SHOCK! HORROR! Biometrics not foolproof!


A BBC piece about the fallibility of a bank's voice recognition system annoyed me this evening, with its insinuation that the bank is not just insecure but incompetent.

The twin journalists are either being economical with the truth in order to make a lame story more sensational, or are genuinely naive and unaware of the realities of ANY user authentication system. This is basic security stuff: authentication systems must strike a balance between false negatives and false positives. In any real-world implementation, there are bound to be errors in both directions, so the system needs to be fine-tuned to find the sweet spot between the two which depends, in part, on whether the outcome of false negatives is better or worse than for false positives.  It also depends on the technology, the costs, and the presence of various other, compensating controls which the journalists don't go into - little things such anti-fraud systems coupled with the threat of fraudsters being prosecuted, and the access controls that lead on from authentication.

Authentication errors or failures are just one of many classes of risks to a bank. The implication that the bank is hopelessly incompetent is, frankly, insulting to the professionals concerned. Does it not occur to the journalists that it's the bank's business since, to a large extent, they carry the costs of fraud, plus the control costs, plus having to deal with the customer aggravation that stronger controls typically cause?  

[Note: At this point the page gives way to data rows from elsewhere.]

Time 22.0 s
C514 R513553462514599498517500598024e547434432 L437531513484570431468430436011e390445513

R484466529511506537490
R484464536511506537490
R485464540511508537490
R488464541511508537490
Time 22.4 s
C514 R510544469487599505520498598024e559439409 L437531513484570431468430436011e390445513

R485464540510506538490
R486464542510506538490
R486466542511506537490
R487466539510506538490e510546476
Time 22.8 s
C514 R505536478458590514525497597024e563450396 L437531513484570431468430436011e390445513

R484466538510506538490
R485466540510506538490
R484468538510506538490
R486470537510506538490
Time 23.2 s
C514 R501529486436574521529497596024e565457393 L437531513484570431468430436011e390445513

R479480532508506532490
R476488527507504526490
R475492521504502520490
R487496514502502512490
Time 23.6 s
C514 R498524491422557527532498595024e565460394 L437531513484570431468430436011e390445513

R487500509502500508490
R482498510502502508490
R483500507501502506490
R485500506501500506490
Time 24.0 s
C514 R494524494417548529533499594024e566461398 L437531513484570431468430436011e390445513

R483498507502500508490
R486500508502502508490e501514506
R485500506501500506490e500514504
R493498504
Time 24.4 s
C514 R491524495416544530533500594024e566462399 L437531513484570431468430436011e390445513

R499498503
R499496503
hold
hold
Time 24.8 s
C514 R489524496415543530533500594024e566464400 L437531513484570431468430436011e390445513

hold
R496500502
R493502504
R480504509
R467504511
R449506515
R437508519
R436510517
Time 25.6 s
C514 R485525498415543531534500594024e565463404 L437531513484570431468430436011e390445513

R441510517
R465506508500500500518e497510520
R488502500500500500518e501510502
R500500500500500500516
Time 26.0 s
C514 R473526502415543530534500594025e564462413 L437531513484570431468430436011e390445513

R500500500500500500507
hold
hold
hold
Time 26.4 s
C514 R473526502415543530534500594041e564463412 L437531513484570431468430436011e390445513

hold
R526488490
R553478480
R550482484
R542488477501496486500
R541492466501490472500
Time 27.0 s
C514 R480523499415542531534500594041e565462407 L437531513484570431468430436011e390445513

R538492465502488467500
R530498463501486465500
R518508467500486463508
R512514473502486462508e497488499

There is no recognition for the technical capability: voice recognition may not be cutting-edge but it is advanced technology, particularly given the crappy audio quality of most phone networks. Now there's an issue worth reporting on!

Trotting out a few carefully selected, doubtless out-of-context and incomplete statements from security experts doesn't help matters either. I bet they are seething too.

This is cheap journalism, well below the standard I've come to expect from Auntie.  It's not fake news, but the thin end of the same wedge.